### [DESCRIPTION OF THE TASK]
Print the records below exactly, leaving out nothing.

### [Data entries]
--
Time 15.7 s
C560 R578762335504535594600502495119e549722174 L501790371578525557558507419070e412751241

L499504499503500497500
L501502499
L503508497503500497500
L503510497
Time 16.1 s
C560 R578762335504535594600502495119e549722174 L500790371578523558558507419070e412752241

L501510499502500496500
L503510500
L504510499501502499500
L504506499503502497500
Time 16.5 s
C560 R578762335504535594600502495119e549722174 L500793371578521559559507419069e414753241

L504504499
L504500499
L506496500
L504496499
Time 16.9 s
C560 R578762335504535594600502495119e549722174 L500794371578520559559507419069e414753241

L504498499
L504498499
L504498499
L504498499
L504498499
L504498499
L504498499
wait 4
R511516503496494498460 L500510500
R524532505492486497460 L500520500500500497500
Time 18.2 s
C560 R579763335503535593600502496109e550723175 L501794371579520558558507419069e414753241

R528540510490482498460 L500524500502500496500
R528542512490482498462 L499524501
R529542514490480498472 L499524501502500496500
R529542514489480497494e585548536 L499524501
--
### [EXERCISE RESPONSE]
Time 15.7 s
C560 R578762335504535594600502495119e549722174 L501790371578525557558507419070e412751241

L499504499503500497500
L501502499
L503508497503500497500
L503510497
Time 16.1 s
C560 R578762335504535594600502495119e549722174 L500790371578523558558507419070e412752241

L501510499502500496500
L503510500
L504510499501502499500
L504506499503502497500
Time 16.5 s
C560 R578762335504535594600502495119e549722174 L500793371578521559559507419069e414753241

L504504499
L504500499
L506496500
L504496499
Time 16.9 s
C560 R578762335504535594600502495119e549722174 L500794371578520559559507419069e414753241

L504498499
L504498499
L504498499
L504498499
L504498499
L504498499
L504498499
wait 4
R511516503496494498460 L500510500
R524532505492486497460 L500520500500500497500
Time 18.2 s
C560 R579763335503535593600502496109e550723175 L501794371579520558558507419069e414753241

R528540510490482498460 L500524500502500496500
R528542512490482498462 L499524501
R529542514490480498472 L499524501502500496500
R529542514489480497494e585548536 L499524501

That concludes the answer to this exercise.